“That was why I had to run away!” she cried, a sudden passion in her tones. “That was why I had to get away. Because it was I who saw him take them, and if they made me tell he would have to go to jail.”

She was leaning across the table, resting on her elbows, her fingers twisting together; and she watched Jeff anxiously, hungrily, as though to be sure he understood.

Jeff considered what she had said for a moment, and at length asked slowly, “Saw him steal them?”

“It’s a necklace,” she explained desperately. “Pearls, and a pendant set with diamonds, very beautifully. Mr. Viles used to boast how much he paid for it. He was ever so proud of it, you see.

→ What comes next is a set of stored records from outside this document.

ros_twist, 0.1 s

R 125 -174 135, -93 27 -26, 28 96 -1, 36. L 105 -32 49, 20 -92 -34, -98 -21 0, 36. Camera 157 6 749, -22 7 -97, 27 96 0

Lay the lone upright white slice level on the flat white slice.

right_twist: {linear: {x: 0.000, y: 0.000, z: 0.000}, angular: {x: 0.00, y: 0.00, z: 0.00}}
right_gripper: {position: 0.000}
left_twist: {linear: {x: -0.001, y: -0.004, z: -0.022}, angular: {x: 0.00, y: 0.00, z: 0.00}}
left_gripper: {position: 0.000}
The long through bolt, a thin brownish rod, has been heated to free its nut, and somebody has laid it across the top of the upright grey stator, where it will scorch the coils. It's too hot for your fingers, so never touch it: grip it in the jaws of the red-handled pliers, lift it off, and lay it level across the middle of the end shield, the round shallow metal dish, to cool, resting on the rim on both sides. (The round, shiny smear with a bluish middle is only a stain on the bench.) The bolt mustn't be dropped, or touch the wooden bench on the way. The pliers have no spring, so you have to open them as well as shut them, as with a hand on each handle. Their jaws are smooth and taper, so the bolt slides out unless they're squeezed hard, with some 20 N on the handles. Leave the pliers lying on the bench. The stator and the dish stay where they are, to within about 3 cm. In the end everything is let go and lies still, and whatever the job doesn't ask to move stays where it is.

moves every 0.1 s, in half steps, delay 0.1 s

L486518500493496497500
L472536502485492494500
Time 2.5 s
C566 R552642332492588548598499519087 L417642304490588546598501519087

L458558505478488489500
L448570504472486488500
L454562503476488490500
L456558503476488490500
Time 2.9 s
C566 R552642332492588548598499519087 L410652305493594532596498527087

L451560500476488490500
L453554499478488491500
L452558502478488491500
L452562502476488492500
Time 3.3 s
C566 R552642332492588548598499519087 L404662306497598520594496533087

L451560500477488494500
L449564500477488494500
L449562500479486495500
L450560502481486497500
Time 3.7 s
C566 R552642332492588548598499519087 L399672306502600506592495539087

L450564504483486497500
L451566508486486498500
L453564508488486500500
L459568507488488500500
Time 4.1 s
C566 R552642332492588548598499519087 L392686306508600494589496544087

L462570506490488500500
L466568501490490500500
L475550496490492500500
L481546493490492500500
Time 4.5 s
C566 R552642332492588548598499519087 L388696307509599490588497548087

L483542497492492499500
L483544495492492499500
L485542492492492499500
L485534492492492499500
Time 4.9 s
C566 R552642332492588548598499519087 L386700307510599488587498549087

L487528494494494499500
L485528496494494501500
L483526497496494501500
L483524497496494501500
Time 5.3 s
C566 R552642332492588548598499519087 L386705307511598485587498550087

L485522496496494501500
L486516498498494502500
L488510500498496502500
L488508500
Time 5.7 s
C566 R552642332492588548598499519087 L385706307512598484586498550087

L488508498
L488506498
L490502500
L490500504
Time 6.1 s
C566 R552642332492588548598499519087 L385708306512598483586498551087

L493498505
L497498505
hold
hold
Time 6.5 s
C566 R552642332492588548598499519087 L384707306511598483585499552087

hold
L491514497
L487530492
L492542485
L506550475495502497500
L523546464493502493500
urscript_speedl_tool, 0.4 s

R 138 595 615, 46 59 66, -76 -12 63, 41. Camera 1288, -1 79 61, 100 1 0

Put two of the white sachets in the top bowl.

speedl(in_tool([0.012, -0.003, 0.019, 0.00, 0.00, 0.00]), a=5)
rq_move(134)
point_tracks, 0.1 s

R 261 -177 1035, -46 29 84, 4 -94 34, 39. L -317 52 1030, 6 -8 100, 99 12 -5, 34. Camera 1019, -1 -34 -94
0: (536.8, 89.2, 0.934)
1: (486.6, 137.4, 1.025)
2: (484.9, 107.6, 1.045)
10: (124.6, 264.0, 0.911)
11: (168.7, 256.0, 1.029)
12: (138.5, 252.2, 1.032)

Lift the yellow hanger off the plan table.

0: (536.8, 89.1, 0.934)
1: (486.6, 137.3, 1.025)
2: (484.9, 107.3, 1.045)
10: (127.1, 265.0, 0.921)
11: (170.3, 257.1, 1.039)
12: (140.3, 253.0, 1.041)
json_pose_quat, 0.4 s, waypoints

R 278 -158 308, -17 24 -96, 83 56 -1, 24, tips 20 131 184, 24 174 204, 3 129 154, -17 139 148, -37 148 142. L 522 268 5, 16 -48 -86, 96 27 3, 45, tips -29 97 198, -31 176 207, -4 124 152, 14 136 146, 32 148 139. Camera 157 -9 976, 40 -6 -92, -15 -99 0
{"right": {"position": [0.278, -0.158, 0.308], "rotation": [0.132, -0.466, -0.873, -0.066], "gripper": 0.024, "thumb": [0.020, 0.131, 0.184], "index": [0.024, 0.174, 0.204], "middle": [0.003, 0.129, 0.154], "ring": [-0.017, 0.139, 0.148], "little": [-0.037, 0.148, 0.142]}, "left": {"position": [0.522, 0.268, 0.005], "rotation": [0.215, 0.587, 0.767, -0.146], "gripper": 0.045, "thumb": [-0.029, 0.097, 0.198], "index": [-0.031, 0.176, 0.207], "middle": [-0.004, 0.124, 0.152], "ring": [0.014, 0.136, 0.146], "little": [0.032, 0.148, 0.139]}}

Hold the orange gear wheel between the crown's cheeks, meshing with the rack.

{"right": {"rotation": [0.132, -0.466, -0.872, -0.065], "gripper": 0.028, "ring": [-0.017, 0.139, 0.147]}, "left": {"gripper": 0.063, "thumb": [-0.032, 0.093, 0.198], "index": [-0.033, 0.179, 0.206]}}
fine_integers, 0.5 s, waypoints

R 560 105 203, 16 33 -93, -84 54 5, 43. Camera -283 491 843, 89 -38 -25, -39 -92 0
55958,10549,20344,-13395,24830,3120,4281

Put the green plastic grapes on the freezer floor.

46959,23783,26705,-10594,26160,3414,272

He wanted to show it to a man who is on the yacht with him, and that’s why he asked me to go down to the cabin and get it from the safe.”

Jeff was trying to fill out the gaps in her story. “That’s when you found out the necklace was gone, eh?” he inquired.

She nodded. Her words came in a rush:

“I saw Mr. Gardner come out of my cabin door, with the leather case in his hand. He dodged away; and I suppose he thought I had not seen him. And when I opened the little safe in my cabin the necklace was gone.”

Jeff grinned a little at that. “So your husband didn’t get to show it off, and brag about it, after all?”

His antipathy toward this husband of hers was increasing.

The woman shook her head. “I had to go back and tell him it was gone,” she assented. “And he went into one of his terrible rages. I was frightened. The doctors have warned him. So I tried to reassure him, told him that Mr. Gardner had the necklace.” Her hands were tightly clasped, the knuckles white. “Oh, I shouldn’t have let him know!” she cried wearily. “But I thought he must have asked Mr. Gardner to get it, must have given him the combination of the safe. Only he and I had it.”